Alternativ zum genannten Sanierungskredit können Sie als privater Eigentümer auch das KfW-Programm 430 "Energieeffizient Sanieren - Investitionszuschuss" in Anspruch nehmen. Auch hier können Sie einen großen Betrag an Fördergelder beantragen. Bei dieser Fördermöglichkeit erhalten Sie beim Vorliegen der nötigen Voraussetzungen einen Zuschuss von bis zu 30.000 EUR pro Wohnung. Bei dieser Form der Förderung stehen Ihnen Mittel aus dem sogenannten CO2-Gebäudesanierungsprogramm zur Verfügung. Sowie aus dem "Anreizprogramm Energieeffizienz" des Bundesministeriums für Wirtschaft und Energie (BMWi). Fördergelder erhalten Sie hier für Einzelmaßnahmen (wie etwa die Wärmedämmung von Wänden und Dachflächen) oder auch für die Erneuerung beziehungsweise den Einbau einer Lüftungsanlage. Wichtige Maßnahmen also, die nach der Beseitigung eines Feuchteschadens effektiv dafür sorgen, dass ein solcher nicht erneut auftreten kann. Gefördert werden zudem Wiederherstellungs- und Baunebenkosten sowie Aufwendungen für die Beratung und Planung der Schadenbeseitigung und der Gebäudesanierung.

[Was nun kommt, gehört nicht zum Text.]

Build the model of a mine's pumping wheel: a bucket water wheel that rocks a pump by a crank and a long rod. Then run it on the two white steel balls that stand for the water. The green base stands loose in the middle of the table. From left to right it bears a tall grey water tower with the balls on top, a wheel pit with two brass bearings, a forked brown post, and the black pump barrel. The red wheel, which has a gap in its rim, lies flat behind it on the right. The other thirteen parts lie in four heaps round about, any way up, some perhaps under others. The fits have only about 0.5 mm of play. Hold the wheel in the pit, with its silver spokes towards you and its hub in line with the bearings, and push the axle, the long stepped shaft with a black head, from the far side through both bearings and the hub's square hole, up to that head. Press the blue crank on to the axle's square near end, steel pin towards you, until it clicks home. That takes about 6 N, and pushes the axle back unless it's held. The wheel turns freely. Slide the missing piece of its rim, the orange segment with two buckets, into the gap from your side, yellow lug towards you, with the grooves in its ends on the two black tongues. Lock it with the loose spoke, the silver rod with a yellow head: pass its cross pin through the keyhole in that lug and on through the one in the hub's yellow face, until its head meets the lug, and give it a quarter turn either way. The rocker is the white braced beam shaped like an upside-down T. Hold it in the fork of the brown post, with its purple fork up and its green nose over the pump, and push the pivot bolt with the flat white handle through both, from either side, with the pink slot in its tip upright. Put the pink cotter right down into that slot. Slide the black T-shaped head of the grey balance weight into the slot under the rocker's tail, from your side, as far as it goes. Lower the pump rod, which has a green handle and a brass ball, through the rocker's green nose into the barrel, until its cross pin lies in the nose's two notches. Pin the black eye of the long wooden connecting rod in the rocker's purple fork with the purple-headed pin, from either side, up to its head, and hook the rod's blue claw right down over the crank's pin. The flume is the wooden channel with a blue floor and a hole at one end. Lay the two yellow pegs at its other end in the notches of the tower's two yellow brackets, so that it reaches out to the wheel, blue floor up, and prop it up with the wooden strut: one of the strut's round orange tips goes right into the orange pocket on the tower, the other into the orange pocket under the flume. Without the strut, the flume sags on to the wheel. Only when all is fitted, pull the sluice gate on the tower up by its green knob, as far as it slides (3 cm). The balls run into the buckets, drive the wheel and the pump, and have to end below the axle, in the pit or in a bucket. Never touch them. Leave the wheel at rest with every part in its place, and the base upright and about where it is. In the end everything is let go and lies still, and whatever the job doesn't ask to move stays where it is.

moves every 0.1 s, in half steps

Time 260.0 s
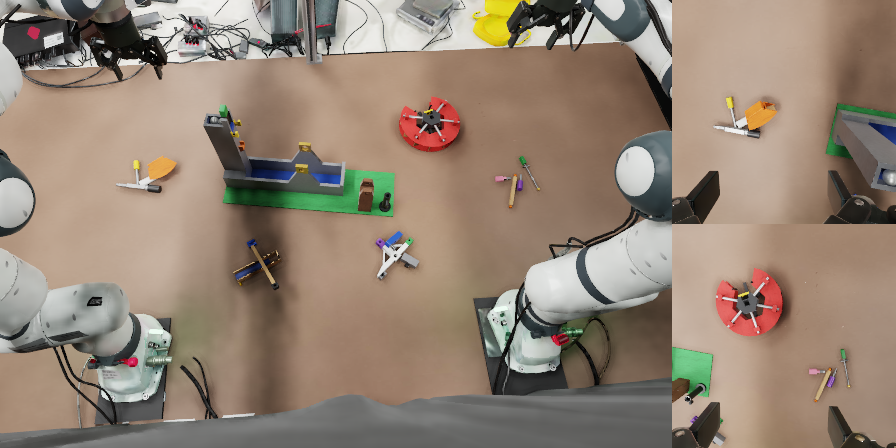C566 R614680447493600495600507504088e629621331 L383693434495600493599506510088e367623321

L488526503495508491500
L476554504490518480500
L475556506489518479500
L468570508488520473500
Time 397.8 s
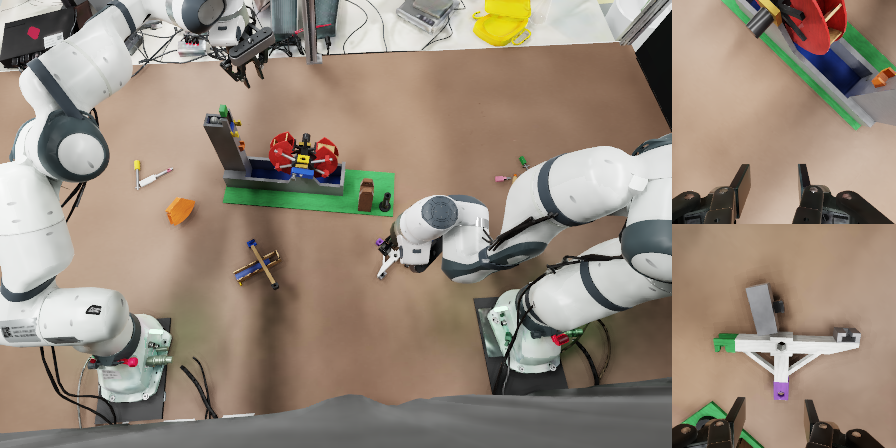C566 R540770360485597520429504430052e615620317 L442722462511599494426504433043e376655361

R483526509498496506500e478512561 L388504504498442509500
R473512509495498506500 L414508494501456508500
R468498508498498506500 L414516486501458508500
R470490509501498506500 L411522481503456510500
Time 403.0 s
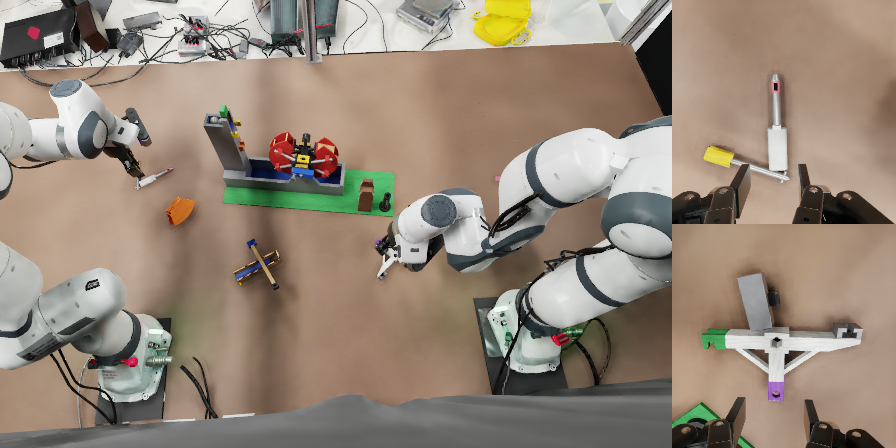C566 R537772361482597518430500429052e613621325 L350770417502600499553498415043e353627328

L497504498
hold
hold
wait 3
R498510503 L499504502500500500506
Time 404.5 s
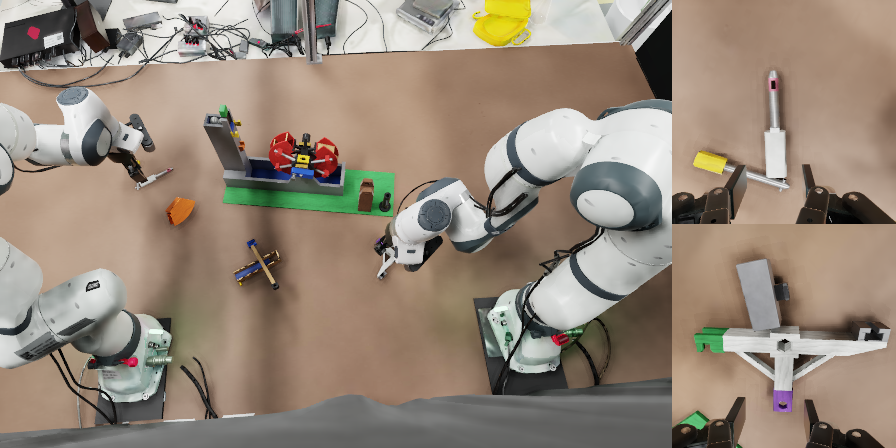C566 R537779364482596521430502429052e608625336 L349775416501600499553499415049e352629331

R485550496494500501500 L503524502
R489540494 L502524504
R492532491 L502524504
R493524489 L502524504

Fördergelder für die effektive Beseitigung von Feuchteschäden

Fast 1,5 Milliarden Euro Fördergelder im Jahr 2016

Zu den auszuführenden Arbeiten im Rahmen einer energetischen Sanierung gehören die Beseitigung von salzbelastetem Mauerwerk mit wirkungsvollen Sanierputzen. Aber auch eine bausubstanzgerechte Abdichtung und Isolierung sowie die Dämmung von Kellerwänden und -decken. Mitunter macht sich auch eine fachgerechte Bautrocknung erforderlich. Bei diesen Maßnahmen handelt es sich grundsätzlich um Arbeiten mit dem Ziel einer energetischen Sanierung. Weshalb sie in der Regel vom Förderprogramm der KfW umfasst sind. Entsprechende Fördergelder sollten also problemlos zu erhalten sein.

Übrigens: Dass die Fördergelder des KfW, Zuschüsse und Kredite in Sachen Wohnen und Sanieren sehr gefragt sind, zeigen die aktuellen Zahlen für das vergangene Jahr. Im Förderschwerpunkt „Wohnen“ wurden von Januar bis Dezember 2016 bundesweit insgesamt 23.521 Einzelmaßnahmen im Bereich "Energieeffezient Sanieren - Einzelmaßnahmen" bewilligt. Diese Fördergelder haben ein Gesamtvolumen von fast 1,5 Milliarden EUR. Bei den Investitionszuschüssen für Privateigentümer waren es 128.399 Zusagen mit einem Fördergeld-Volumen von 374 Millionen EUR. Eine Menge Geld, welches in vielen Fällen auch und insbesondere dazu beigetragen hat, Feuchteschäden in Wohngebäuden zu beseitigen. Sowie einer Neuentstehung effektiv vorzubeugen. Wie Sie sehen, gibt es viele Fördermöglichkeiten. Beantragen Sie noch heute Ihre Fördergelder zur Sanierung Ihrer Immobilie.